Everyone including political candidates and the party they represent possess a “Shadow” which also includes many positive and creative elements.
It is worth noting that the “Shadow” also contains many positive attributes:
“If it has been believed hitherto that the human shadow was the source of all evil, it can now be ascertained on closer investigation that the unconscious man, that is, his shadow, does not consist only of morally reprehensible tendencies, but also displays a number of good qualities, such as normal instincts, appropriate reactions, realistic insights, creative impulses, etc.” ~Carl Jung, CW 9ii, Par 423.
One of the fundamental tenets of Depth Psychology is prior to pointing the faults of one’s opponent that one take a deep introspective look at themselves or in the case of politics at the “Shadow” of the political candidate and party of their own preference.
This would be the first step in seeking a “Transcendent Function” to reconcile opposing views.
The continued onslaught against President-Elect Trump including the “He’s not my President” which is so reminiscent of the cries after the 2008 Presidential Election is proof that the projection of fault onto the “other” is alive and well.
The back and forth demonization of political candidates is all too reminiscent of the story about the two lepers who would spend all day at the local bar arguing over who had the most fingers left.
Such a conversation is fruitless.
What would be fruitful is if persons would do an in depth analysis of their own respective party and/or candidate.
Utterances regarding President Trump’s “Shadow” have been repeated ad infinitum.
In confronting their own “Shadow,” opponents of President Elect Trump might also be well served in asking themselves:
• Why Democrats have lost 12 governors, 69 House seats, 13 Senate seats and 910 State Legislature seats since President Obama took office a trend which began years before a Trump candidacy.
• Why in spite of Mr. Trump’s offensive and egregious comments about and actions toward women did 42% of women reject the message and the candidate of the Democratic party and opt to vote for the Trump-Pence ticket. [Another 4% of women voted for a third party candidate]
• Why when facing a potential rolling back of progress in Civil Rights did so many African Americans simply choose not to vote in numbers equal to the previous Presidential elections costing the Clinton-Kane ticket victories in Michigan, Pennsylvania, etc.

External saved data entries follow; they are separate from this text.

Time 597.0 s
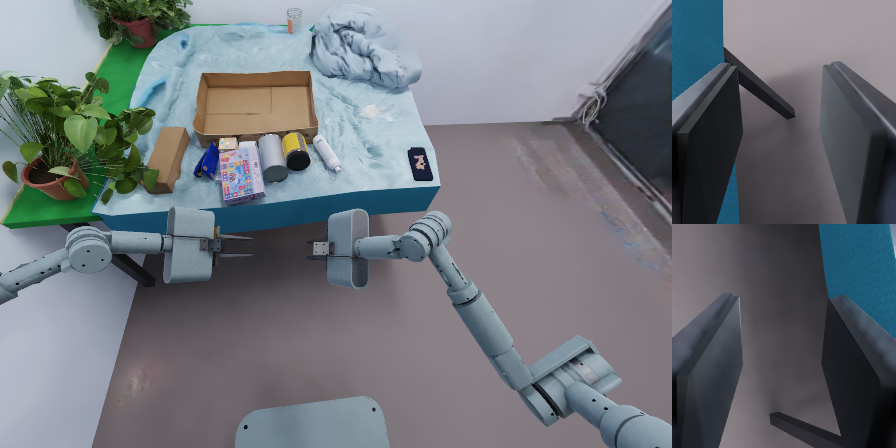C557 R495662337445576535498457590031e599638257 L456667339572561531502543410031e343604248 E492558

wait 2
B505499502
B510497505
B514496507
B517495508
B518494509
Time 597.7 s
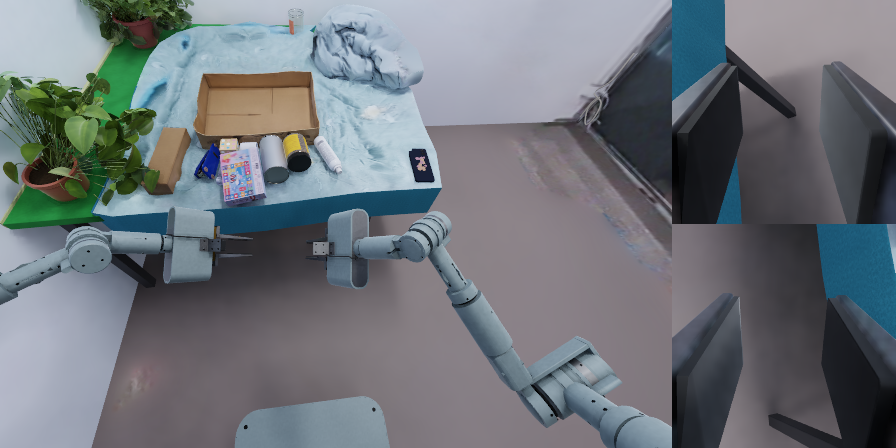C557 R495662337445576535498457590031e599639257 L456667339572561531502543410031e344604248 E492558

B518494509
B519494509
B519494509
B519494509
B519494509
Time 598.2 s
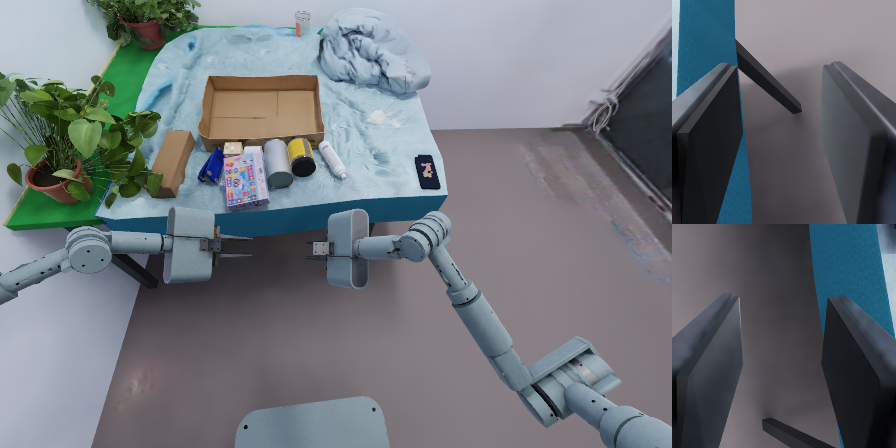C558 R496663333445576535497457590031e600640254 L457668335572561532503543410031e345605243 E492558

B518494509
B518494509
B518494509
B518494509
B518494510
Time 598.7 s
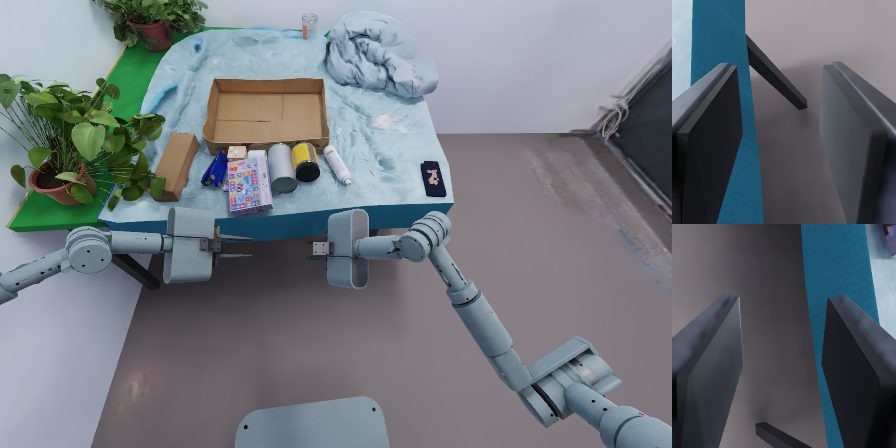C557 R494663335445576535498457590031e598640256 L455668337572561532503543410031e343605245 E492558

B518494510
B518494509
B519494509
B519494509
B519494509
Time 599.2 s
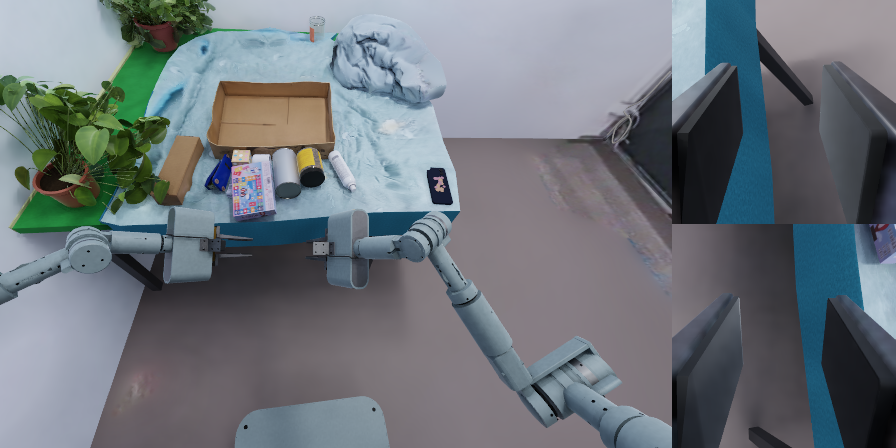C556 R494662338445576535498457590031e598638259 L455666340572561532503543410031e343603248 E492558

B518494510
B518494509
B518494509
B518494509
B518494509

• Why when faced with the prospect of mass deportations was Latino voter turnout down from the previous Presidential election.

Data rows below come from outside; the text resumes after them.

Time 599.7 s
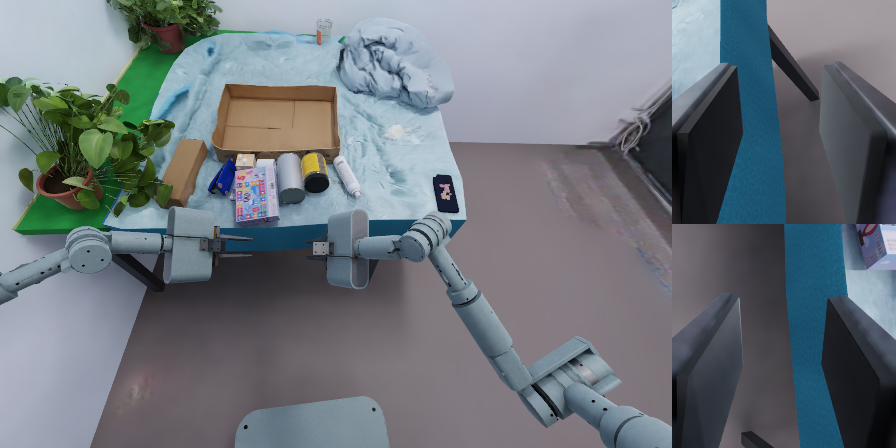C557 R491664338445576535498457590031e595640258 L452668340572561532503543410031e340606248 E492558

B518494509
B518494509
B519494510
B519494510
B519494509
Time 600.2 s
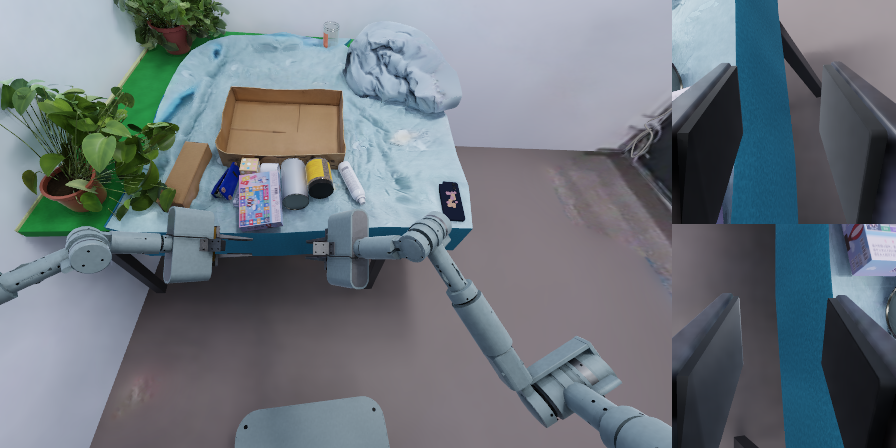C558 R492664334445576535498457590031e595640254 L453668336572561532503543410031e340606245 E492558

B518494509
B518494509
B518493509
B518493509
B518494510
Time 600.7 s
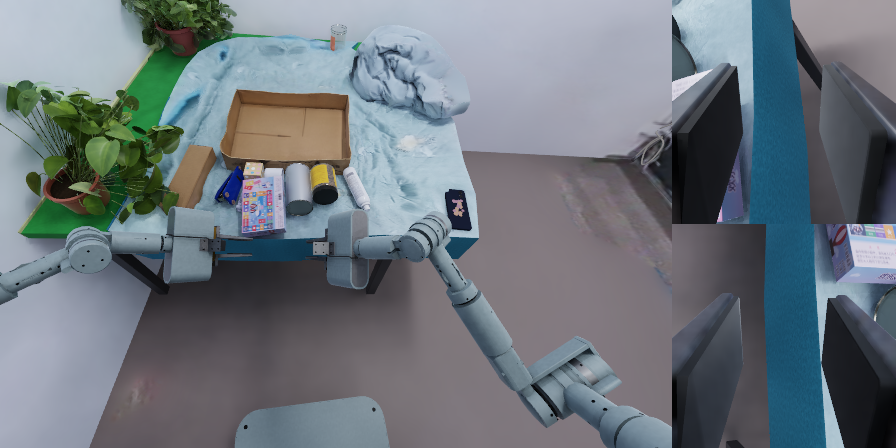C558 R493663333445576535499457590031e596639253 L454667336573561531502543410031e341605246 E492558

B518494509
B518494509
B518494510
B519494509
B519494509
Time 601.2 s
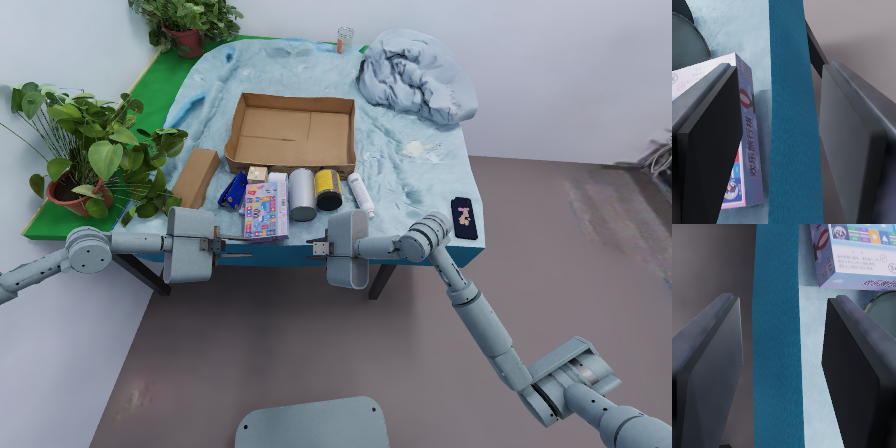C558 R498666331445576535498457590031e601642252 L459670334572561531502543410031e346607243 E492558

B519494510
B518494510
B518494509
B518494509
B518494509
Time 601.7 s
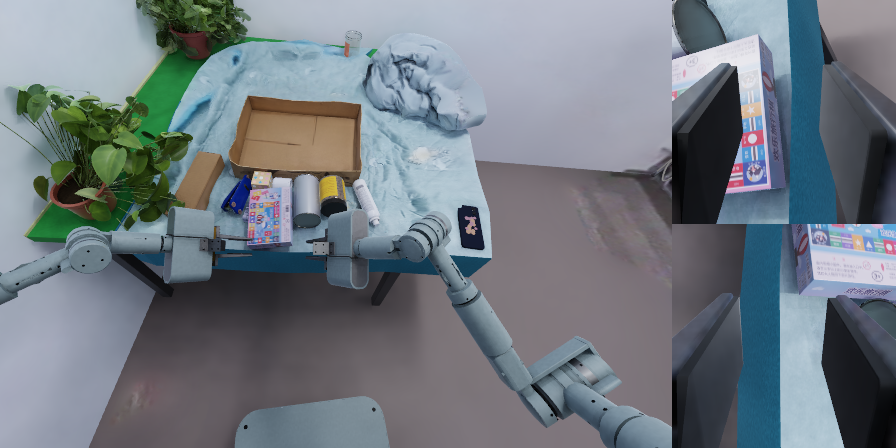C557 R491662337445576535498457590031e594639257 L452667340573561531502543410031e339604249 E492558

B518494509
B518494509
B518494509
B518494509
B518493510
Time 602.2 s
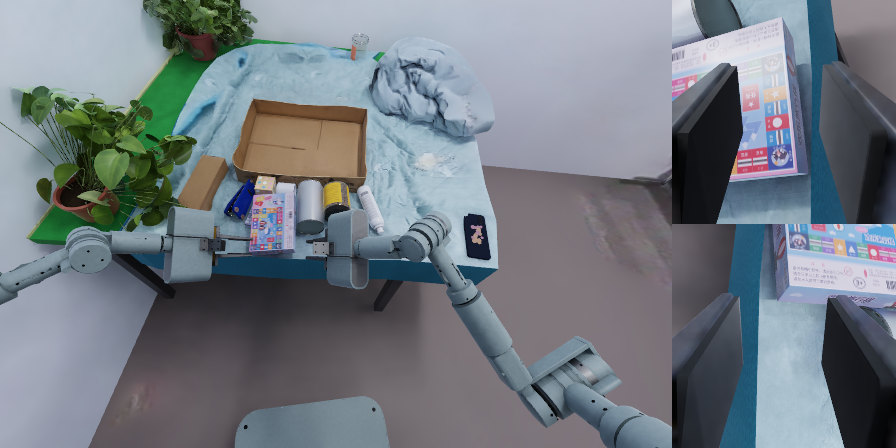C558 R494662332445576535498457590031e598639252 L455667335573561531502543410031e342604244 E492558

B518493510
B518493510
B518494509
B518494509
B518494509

It might be noted in this regard that President Obama deported more undocumented aliens during his Presidency than all of the Presidents of the 20th century …..combined.
• Does it not beggar the imagination that more African-Americans and Latinos voted for President Trump and Mitt Romney?

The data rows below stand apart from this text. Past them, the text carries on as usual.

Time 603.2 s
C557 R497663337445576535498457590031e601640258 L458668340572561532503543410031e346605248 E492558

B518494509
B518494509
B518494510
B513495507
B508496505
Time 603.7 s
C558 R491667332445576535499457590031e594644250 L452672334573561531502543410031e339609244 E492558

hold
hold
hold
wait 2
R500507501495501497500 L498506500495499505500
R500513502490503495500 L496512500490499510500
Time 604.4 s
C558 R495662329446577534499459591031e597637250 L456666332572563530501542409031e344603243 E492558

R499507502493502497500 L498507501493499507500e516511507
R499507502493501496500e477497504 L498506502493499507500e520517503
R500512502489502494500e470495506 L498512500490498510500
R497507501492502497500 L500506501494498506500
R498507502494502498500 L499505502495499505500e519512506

• Why did millions of blue collar workers and rural American’s turn their backs on the Democratic Party which they have traditionally supported for generations?
• An overwhelming majority of counties between New York and California voted for President Elect Trump. Overall Trump won approximately 2,600 counties to Clinton’s 500, or about 84% of the geographic United States.
• Why did the Clinton-Kane ticket only win 44% of the vote of those without a college education while President Obama enjoyed 51% of their vote in 2012.
• President Obama ran for President on a Platform of opposition to the War in Iraq. The United States remains embedded in Iraq.
• It might also be noted that prior to a Trump-Pence candidacy that a wave of “Populist Nationalism” had begun to sweep over Europe as sure sign that greater powers are at work.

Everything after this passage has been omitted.